During the poetry session of a writing workshop I led, I
borrowed my daughter’s poetry magnets and gave each participant and myself a
small, random handful. The group and I were almost astonished by the beautiful
poems our brains produced with these random words. Everyone created pieces with
meaning and insight. I’m not a brain scientist and it isn’t important how they
do it, but it fascinates me how our brains can take random things and put them
together to create something concrete and meaningful.
The best poems I’ve ever written are dripping with surprise.
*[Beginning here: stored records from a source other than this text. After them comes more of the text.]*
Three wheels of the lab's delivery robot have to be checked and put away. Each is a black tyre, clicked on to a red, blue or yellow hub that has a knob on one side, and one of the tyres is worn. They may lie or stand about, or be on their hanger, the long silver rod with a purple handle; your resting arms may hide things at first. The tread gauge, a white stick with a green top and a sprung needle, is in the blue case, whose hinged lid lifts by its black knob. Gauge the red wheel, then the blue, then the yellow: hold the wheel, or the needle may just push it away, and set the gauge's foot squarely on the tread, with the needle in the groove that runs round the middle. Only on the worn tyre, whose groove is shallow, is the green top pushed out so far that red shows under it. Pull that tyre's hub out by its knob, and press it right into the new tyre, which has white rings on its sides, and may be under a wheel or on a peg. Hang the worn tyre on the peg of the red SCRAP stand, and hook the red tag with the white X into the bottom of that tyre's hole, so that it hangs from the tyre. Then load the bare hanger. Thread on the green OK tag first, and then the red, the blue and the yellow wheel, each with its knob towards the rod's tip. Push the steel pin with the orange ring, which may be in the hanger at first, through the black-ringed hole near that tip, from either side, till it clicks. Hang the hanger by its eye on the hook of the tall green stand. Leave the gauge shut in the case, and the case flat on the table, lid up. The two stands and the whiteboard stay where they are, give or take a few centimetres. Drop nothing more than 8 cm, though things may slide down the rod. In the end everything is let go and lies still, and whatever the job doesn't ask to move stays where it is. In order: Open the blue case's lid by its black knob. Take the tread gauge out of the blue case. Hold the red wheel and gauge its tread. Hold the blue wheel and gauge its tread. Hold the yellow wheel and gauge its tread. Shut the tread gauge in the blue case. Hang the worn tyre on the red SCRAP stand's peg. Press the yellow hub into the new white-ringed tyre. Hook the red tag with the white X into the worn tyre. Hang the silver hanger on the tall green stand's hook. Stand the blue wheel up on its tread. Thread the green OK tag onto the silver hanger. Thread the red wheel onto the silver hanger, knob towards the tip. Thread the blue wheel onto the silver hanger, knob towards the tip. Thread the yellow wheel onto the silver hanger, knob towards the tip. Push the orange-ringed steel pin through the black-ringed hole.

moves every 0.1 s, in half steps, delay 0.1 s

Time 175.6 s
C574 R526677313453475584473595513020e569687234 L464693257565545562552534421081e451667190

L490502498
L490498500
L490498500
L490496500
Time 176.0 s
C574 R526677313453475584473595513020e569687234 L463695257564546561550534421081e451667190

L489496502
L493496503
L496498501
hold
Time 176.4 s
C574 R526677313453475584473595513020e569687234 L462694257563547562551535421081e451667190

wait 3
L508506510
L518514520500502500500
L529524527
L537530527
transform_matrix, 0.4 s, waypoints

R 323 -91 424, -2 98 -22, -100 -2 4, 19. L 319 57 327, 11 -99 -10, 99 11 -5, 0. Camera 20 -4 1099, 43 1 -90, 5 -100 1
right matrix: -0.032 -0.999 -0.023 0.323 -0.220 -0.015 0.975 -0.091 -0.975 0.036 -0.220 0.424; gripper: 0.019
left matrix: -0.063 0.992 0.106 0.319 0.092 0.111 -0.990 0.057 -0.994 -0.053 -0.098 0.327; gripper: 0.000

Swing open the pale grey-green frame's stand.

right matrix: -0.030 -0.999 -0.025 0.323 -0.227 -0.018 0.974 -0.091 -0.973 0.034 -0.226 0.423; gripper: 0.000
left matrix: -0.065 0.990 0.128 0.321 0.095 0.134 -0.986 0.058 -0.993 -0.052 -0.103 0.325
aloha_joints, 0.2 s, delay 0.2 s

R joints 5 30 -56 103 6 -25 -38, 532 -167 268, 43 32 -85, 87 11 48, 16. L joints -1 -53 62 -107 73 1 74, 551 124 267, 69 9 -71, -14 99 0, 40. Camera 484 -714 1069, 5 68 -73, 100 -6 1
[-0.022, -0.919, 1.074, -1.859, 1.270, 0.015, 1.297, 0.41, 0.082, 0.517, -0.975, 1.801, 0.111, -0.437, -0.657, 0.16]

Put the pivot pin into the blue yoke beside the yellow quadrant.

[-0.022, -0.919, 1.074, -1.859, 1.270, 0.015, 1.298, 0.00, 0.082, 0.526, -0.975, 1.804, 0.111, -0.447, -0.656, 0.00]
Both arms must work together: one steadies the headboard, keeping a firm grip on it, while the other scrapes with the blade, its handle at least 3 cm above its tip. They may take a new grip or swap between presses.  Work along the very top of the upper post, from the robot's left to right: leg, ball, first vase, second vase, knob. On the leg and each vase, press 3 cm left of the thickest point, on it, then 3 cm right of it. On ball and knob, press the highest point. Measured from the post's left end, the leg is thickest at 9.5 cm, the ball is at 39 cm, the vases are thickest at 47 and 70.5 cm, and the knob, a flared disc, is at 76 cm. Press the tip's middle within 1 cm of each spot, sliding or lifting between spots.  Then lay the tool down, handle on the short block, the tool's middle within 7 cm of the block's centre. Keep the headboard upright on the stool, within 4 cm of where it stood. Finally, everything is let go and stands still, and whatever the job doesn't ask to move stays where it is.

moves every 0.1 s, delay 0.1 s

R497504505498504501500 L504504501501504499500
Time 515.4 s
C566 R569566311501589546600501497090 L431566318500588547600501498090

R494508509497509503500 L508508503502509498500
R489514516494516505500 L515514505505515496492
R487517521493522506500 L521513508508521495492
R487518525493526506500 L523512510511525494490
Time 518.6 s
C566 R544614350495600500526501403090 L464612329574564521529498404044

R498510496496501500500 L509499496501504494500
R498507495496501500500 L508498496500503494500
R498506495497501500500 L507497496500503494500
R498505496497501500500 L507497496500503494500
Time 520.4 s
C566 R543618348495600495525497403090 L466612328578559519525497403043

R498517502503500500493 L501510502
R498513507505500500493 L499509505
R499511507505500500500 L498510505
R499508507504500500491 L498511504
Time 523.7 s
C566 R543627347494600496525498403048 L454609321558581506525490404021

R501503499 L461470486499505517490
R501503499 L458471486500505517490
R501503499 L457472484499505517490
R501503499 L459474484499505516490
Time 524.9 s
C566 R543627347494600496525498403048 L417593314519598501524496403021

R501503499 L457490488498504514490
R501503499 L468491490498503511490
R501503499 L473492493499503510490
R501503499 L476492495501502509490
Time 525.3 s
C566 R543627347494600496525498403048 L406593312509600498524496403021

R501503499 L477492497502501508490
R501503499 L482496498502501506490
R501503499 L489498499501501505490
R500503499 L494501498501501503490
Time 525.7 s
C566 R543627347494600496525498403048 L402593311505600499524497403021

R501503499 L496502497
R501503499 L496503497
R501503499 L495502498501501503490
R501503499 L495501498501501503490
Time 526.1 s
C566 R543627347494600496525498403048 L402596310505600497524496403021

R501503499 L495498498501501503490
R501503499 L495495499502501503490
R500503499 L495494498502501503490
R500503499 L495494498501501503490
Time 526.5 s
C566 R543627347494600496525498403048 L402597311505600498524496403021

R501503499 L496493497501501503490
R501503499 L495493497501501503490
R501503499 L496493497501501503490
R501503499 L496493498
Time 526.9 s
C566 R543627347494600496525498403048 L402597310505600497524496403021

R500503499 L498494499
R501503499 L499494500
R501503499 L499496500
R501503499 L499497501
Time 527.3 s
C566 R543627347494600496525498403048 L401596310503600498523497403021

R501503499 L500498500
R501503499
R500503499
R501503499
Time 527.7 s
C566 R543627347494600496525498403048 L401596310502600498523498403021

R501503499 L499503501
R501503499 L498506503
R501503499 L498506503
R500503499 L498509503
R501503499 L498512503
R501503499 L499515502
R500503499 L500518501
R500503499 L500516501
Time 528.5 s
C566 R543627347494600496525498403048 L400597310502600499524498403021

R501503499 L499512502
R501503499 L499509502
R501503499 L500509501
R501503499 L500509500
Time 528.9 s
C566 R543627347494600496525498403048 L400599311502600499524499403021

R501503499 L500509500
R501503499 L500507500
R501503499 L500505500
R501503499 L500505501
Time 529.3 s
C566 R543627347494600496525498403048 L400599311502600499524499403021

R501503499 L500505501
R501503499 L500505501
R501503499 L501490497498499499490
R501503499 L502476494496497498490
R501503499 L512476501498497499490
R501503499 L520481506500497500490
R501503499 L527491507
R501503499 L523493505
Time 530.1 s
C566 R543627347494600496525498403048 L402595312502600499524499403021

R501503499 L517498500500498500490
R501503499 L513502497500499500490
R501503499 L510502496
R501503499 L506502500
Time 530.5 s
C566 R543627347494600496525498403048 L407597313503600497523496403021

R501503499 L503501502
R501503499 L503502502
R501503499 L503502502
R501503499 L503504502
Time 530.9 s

When I free write, many times I merely pay attention to the words flying
through my head and I copy them down in my journal. As I’m writing, they seem
random, independent, and not connected at all. Often when I’m done, I have an
entire poem that I think is just comprised of haphazard words. But then I read
it. Sometimes it happens immediately and sometimes it doesn’t happen until I
read it maybe months of even years later, but I find meaning. A real,
honest-to-goodness poem with insight and meaning my brain created when I was
just paying attention to individual words. Usually, I’ll need a few words added
to cement the meaning, but frequently it is all there in the original
transcription.
Even what I initially fear are mistakes in my writing
sometimes end up being my brain actually saying what it meant to say. For
example, the title poem of my poetry collection, The Other Side of Crazy, starts off with “Peddle down the street,
past salted pines.” When the initial proof came, I thought, Oh no, I made a mistake. Peddle means
to sell something and pedal a bicycle is what I actually envisioned. But
then I read through the rest of the poem and I remembered when I wrote it. I
was in the middle of a prospect-calling campaign for my business and I realized
the poems described precisely how I felt about cold calling. And peddle
actually fits better. So I kept it.
Surprise in writing practice can manifest in many different
ways; the writer just needs to be open to it. And believe. But there’s a catch:
you have to be writing to find it.
Hope your writing is filled with pleasant surprises!